E tudo isso sob a proteção do governo. “A era da internet ilimitada acabou”, afirmou João Rezende, presidente da Anatel. Pior ainda, disse que “Essa questão do ‘infinito’ educou mal o usuário” e também que quem fica jogando o tempo todo gasta muita internet. Uma declaração tão ridícula quanto dizer que a culpa dos ônibus lotados é dos usuários que usam muito ônibus, e que a solução proposta pelas empresas seria limitar o número de viagens que cada pessoa pode fazer.

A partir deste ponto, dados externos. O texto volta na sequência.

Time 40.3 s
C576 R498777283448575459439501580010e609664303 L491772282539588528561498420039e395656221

Na sexta-feira (22) enquanto fechávamos esse texto, a Anatel decidiu suspender o bloqueio por conta do número de reclamações que recebeu. Entrento, até então a única preocupação da agência era de que os clientes fosse devidamente informados da mundaça (ela pretendia reunir as operadoras para estabelecer um plano de comunicação). Embora não se possa descartar, é difícil acreditar que uma ação efetiva seja tomada. Isso porque não se trata apenas de uma “liberdade de negociação” das empresas, mas de um gargalo estrutural.


Roberto Marinho de braços dados com o ditador João Figueiredo

Como chegamos a esse ponto
Os problemas de infraestrutura de comunicação no Brasil não vem de hoje. Durante a ditadura militar, o Estado assumia a responsabilidade de fazer esses investimentos.As maiores beneficiadas disso foram as grandes empresas de telecomunicação, com destaque para as Organizações Globo. O resultado desse acordo foi a criação de um sistema de mídia altamente monopolizado e capacho ideológico da Ditadura. Se o Brasil hoje tem um dos sistemas de comunicação mais concentrado do mundo, é porque recebemos isso de herança do regime militar.

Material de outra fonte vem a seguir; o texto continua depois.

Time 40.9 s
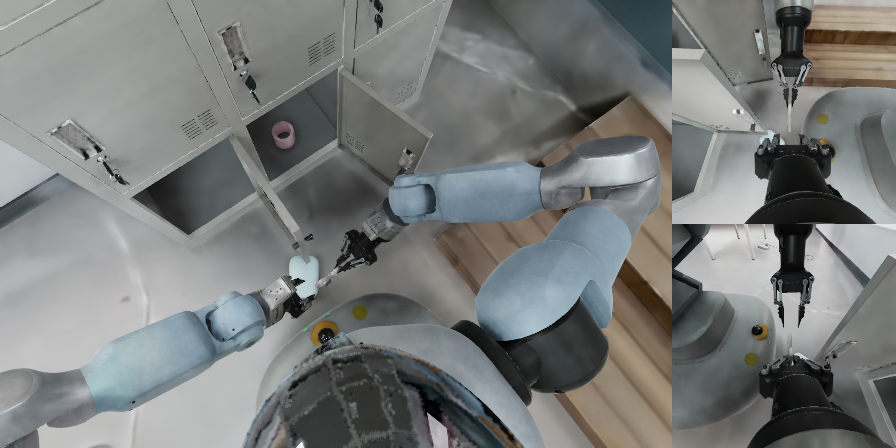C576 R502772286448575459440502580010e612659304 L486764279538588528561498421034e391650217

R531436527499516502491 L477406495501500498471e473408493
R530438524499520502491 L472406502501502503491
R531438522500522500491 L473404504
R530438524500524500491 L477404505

Nos anos 90, com a ascensão do neoliberalismo, houve no país uma série de privatizações. Entre elas a das telecomunicações, com destaque para a privatização da Telebrás, a maior já realizada no país. Em meio a esse processo, houve uma mudança de legislação. Diante do desmonte do Estado, as telecomunicações passaram a ser consideradas serviços não-essenciais. Isso significava que Estado deveria priorizar áreas como saúde e educação, deixando as outras para o setor privado. Passados quase 20 anos, o que vemos é que o que prevaleceu em todos esses anos foram os interesse das empresas. Evitou-se a todo momento investir em infraestrutura e hoje estamos diante de uma encruzilhada.

Lógica do lucro não é a lógica do desenvolvimento
Há quem defenda que o livre mercado é a melhor maneira de garantir um bom serviço. Mas isso ou é incompreensão ou é piada de mal gosto. A telefonia, por exemplo, foi privatizada. E se alguém acha que o sinal é bom, provavelmente não usa celular.  E isso não é porque as empresas sejam incompetentes. Isso acontece porque o que vale é o lucro, e não a prestação do serviço.

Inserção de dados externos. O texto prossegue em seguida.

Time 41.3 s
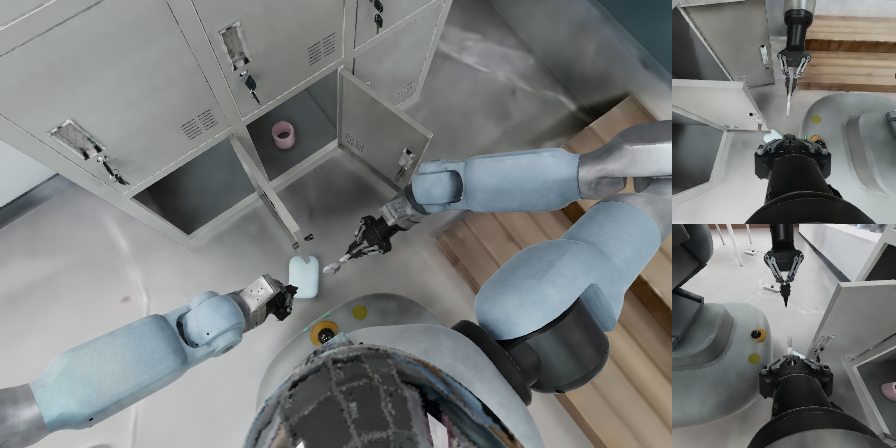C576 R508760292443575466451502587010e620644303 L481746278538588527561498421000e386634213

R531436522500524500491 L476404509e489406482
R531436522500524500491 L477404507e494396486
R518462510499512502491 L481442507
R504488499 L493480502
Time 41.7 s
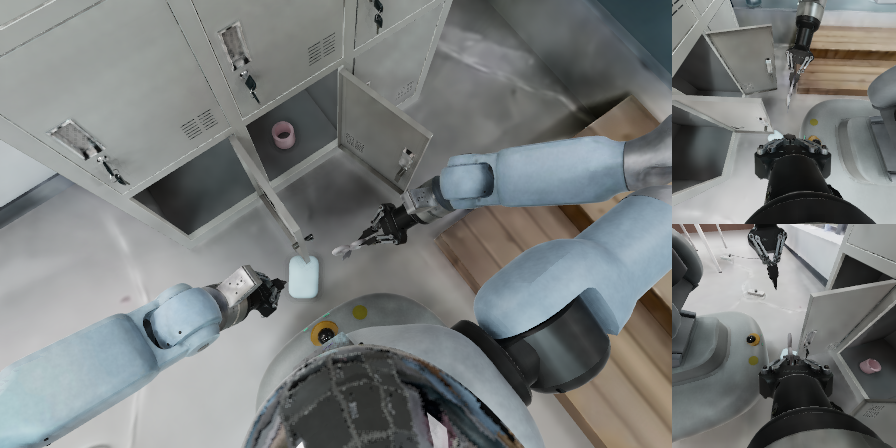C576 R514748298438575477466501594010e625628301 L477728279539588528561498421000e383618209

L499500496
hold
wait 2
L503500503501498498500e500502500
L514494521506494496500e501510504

E é essa lógica do lucro que faz com que não se desenvolvam determinadas vacinas, ou remédios contra para doenças como o câncer. Que não se priorize meios de transporte movidos a  combustíveis alternativos, ou que se prefira investir em tecnologia militar do que na produção de alimento.  A lógica do lucro e do capital não é a lógica do desenvolvimento. E sob o capitalismo, não tem por que ser diferente com a internet.